Scott explains, "By selling to the Chinese, Indians, and
Russians. Seventy percent of the shopping malls to be built in the next 10
years will be in these countries. We want to be there when they build
them." This is when it all starts. This is when A. Datum embarks on its journey
to become a global corporation.
You are the architect of the special task force that is created
by Scott and is responsible for achieving this important milestone of releasing
the product in China in six months. You know that the effort will affect every part
of the existing application and will not be limited only to the presentation
layer, as many in the company have been suggesting. From experience, you also
know that globalizing an application has two parts, both of which are
orthogonal to the application layers (client, presentation, business, and
integration): internationalization (i18n) and localization (L10n).
.gif)
Figure 1. Internationalization and localization are orthogonal
to the application layers.
What Is the Current State of the Application's Internationalization?

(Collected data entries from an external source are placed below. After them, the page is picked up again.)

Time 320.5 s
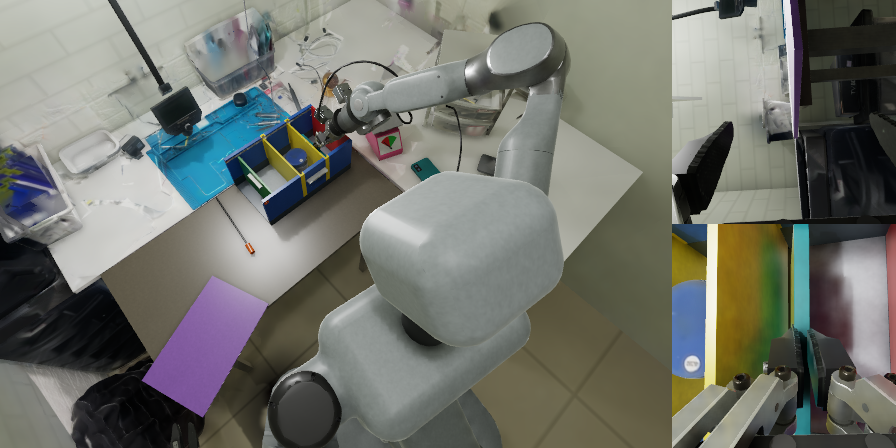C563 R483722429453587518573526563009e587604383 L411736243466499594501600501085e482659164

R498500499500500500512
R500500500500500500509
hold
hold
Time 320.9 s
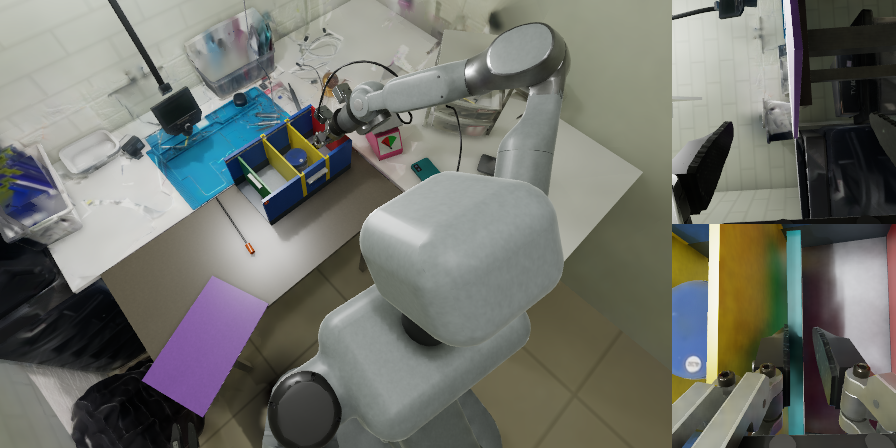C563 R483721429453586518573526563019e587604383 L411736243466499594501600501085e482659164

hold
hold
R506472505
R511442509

Embarking on a project without complete information is a recipe
for failure. Hence, in the initial kickoff meeting, you help the team to
understand the scope and impact of the effort. Areas of the application are
divided up between teams, which analyze the application to identify the
elements in the application that are affected by locale.
Do You Go "Big Bang" or in a Phased Manner?

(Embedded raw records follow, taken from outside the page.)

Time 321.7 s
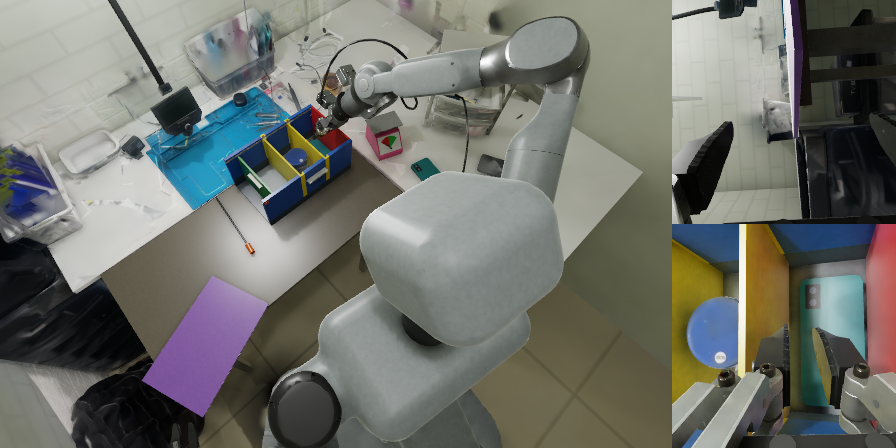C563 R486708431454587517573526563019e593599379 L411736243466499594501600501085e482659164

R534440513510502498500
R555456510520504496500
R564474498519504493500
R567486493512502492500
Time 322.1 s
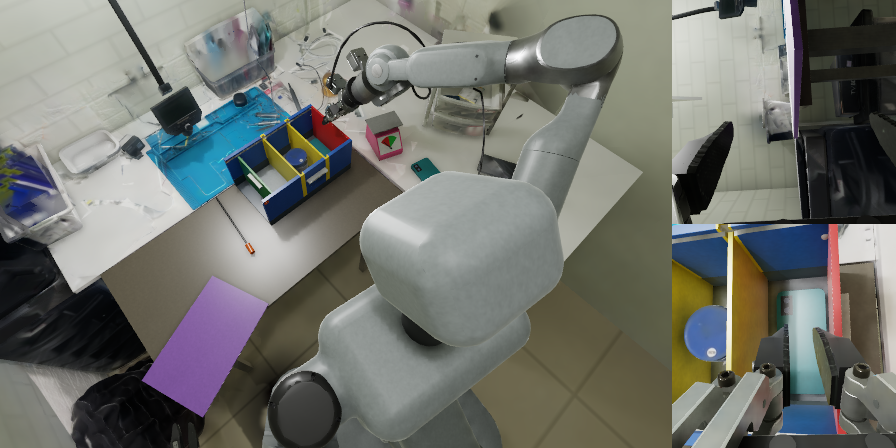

You also realize that it is better to approach the internationalization
effort in a phased manner, instead of by executing the "Big Bang"

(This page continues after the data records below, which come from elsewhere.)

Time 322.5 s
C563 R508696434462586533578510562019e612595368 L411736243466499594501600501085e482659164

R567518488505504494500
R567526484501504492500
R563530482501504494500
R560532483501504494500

approach. You know this, because going in a phased manner will:
· Reduce risk,
as well as make it easier to isolate and resolve issues quickly and
effectively.
· Make more sense,
because development of the application is happening in parallel.
· Enable
regression-testing to happen easily, because development of the application is
happening in parallel.
Part of the team will work on automating certain parts of the
effort by using commercial off-the-shelf (COTS) or homegrown tools. The
following are general areas in which you think that this might help:
· Extracting
embedded content out to resource bundles
· Scanning code,
and identifying use of locale-specific functions, routines, and methods
· Extracting
image references
Following your analysis, you define a phased process that is
punctuated by regression-testing efforts (see the section titled "Process").
Database-Layer Issues
You realize that, although the immediate goal is to release in
China, that market is not going to be the only one in which you will eventually
deploy.
Character Set
Internationalization of the application should consider the
following character-set features:
· The database must
support the character set of the data that is coming in. The choice of
character set must consider future language requirements. The ISO 8859
character set supports English and most of the western European languages, but
it does not support Chinese. Consequently, you choose Unicode, which provides
unrestricted multilingual support.
· The
application should be refactored appropriately, so that localization in various
languages does not result in code change and recompilation. After this has been
done, the time-to-market in new geographies will be reduced tremendously.
· The external
interfaces of the application should be able to handle data in every character
set.
Data Migration
You determine that, because existing data is encoded in ASCII,
its migration into a database with Unicode support is not an issue. However,
there are tools that are available from database vendors for exporting and
importing data to switch its character set.
Character Widths
Every character in English is encoded within a single byte.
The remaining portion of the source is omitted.